Citing New York Times columnist and bestselling author Thomas Friedman’s book “The World is Flat,” McChrystal warned of increasing competition between nations worldwide.


“You have to lead and learn and adapt or die,” McChrystal said.  “At the heart of this is effective communication.”


McChrystal also laid out his key leadership intangibles, which included managing time and energy, working to form relationships and leading by example.


“When you are a leader, people watch everything that you do,” McChrystal said. “You have to operate with a moral compass that people believe in.”


He concluded with the statement that “leadership is not a talent or a gift, it’s a choice.”


After McChrystal’s speech, audience members posed questions ranging from the welfare of veterans to democracy movements in the Middle East to McChrystal’s famed daily routine, which consists of one meal a day and four hours of sleep.

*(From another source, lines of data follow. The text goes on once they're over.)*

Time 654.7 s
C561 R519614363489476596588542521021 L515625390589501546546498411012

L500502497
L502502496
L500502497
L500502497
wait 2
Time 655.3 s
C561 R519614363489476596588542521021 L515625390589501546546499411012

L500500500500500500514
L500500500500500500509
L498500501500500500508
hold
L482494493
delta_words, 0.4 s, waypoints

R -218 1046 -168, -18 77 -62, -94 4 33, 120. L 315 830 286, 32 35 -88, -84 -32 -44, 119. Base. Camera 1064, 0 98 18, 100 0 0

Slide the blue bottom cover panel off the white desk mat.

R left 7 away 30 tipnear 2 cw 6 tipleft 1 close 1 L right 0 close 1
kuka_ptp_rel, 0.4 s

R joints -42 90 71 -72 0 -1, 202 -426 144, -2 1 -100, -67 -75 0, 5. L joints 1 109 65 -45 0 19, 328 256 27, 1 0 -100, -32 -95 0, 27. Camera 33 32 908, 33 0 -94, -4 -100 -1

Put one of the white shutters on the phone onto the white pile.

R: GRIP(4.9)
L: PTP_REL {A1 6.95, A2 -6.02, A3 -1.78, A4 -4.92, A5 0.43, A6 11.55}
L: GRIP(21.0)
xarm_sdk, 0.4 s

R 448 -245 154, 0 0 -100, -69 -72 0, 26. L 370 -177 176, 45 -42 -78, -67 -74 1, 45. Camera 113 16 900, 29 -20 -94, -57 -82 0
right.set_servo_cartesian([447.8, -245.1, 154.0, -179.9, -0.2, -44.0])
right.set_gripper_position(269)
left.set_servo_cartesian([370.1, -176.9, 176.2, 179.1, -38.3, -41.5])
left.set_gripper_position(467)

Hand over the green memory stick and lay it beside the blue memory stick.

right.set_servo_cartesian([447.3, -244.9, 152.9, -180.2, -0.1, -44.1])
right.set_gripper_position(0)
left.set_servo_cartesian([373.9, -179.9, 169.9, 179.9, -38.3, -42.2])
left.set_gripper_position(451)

In response to a question raised about the nature of the sensitive relationship between the United States and Pakistan, McChrystal responded by highlighting the importance and difficulty of building trust between the two nations.


“There is a deficit of trust [between the United States and Pakistan],” McChrystal said, “But I believe Pakistan has strategic interests that I believe the U.S. can help shape.”


McChrystal spoke to The Daily after the event, saying, “I am incredibly honored to be here and I am happy with the great amount of interest shown today.”


Stephen Cobbe ‘15, who attended the speech and whose father served with McChrystal in Afghanistan, said, “It was so incredibly inspiring and only reaffirmed my plans to join the military in the future.”


McChrystal retired from the military in August 2010, after making critical comments of the Obama administration in a Rolling Stone article. He currently teaches a leadership seminar at Yale University.